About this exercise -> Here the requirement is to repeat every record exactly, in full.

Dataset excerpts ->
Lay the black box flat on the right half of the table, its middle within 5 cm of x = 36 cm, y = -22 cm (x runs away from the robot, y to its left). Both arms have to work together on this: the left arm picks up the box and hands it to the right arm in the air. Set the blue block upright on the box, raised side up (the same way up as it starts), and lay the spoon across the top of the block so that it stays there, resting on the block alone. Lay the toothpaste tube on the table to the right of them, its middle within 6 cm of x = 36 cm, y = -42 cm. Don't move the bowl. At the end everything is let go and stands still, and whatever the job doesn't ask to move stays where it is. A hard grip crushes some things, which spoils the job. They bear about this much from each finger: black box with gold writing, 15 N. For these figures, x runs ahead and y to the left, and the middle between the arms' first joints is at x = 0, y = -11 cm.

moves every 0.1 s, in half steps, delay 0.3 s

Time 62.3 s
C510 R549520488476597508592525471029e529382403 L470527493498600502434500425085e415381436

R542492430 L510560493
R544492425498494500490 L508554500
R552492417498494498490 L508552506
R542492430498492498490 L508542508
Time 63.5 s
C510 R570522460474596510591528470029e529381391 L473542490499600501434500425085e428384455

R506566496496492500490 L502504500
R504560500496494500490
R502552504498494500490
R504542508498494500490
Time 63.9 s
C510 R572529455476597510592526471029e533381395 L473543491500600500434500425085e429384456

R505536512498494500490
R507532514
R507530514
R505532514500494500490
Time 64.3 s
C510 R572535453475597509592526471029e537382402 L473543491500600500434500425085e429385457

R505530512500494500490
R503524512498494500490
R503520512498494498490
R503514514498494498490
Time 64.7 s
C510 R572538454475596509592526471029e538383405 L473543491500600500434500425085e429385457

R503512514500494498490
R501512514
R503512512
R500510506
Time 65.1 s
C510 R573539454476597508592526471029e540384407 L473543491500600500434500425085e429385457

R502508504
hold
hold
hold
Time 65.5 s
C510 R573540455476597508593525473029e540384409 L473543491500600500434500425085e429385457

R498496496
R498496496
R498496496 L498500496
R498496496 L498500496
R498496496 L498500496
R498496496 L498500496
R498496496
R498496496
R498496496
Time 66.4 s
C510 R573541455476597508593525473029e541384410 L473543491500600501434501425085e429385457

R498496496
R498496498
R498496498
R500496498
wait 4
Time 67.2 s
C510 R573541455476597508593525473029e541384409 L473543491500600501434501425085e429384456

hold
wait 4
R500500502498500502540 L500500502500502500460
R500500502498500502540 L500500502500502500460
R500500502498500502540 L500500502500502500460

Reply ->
Lay the black box flat on the right half of the table, its middle within 5 cm of x = 36 cm, y = -22 cm (x runs away from the robot, y to its left). Both arms have to work together on this: the left arm picks up the box and hands it to the right arm in the air. Set the blue block upright on the box, raised side up (the same way up as it starts), and lay the spoon across the top of the block so that it stays there, resting on the block alone. Lay the toothpaste tube on the table to the right of them, its middle within 6 cm of x = 36 cm, y = -42 cm. Don't move the bowl. At the end everything is let go and stands still, and whatever the job doesn't ask to move stays where it is. A hard grip crushes some things, which spoils the job. They bear about this much from each finger: black box with gold writing, 15 N. For these figures, x runs ahead and y to the left, and the middle between the arms' first joints is at x = 0, y = -11 cm.

moves every 0.1 s, in half steps, delay 0.3 s

Time 62.3 s
C510 R549520488476597508592525471029e529382403 L470527493498600502434500425085e415381436

R542492430 L510560493
R544492425498494500490 L508554500
R552492417498494498490 L508552506
R542492430498492498490 L508542508
Time 63.5 s
C510 R570522460474596510591528470029e529381391 L473542490499600501434500425085e428384455

R506566496496492500490 L502504500
R504560500496494500490
R502552504498494500490
R504542508498494500490
Time 63.9 s
C510 R572529455476597510592526471029e533381395 L473543491500600500434500425085e429384456

R505536512498494500490
R507532514
R507530514
R505532514500494500490
Time 64.3 s
C510 R572535453475597509592526471029e537382402 L473543491500600500434500425085e429385457

R505530512500494500490
R503524512498494500490
R503520512498494498490
R503514514498494498490
Time 64.7 s
C510 R572538454475596509592526471029e538383405 L473543491500600500434500425085e429385457

R503512514500494498490
R501512514
R503512512
R500510506
Time 65.1 s
C510 R573539454476597508592526471029e540384407 L473543491500600500434500425085e429385457

R502508504
hold
hold
hold
Time 65.5 s
C510 R573540455476597508593525473029e540384409 L473543491500600500434500425085e429385457

R498496496
R498496496
R498496496 L498500496
R498496496 L498500496
R498496496 L498500496
R498496496 L498500496
R498496496
R498496496
R498496496
Time 66.4 s
C510 R573541455476597508593525473029e541384410 L473543491500600501434501425085e429385457

R498496496
R498496498
R498496498
R500496498
wait 4
Time 67.2 s
C510 R573541455476597508593525473029e541384409 L473543491500600501434501425085e429384456

hold
wait 4
R500500502498500502540 L500500502500502500460
R500500502498500502540 L500500502500502500460
R500500502498500502540 L500500502500502500460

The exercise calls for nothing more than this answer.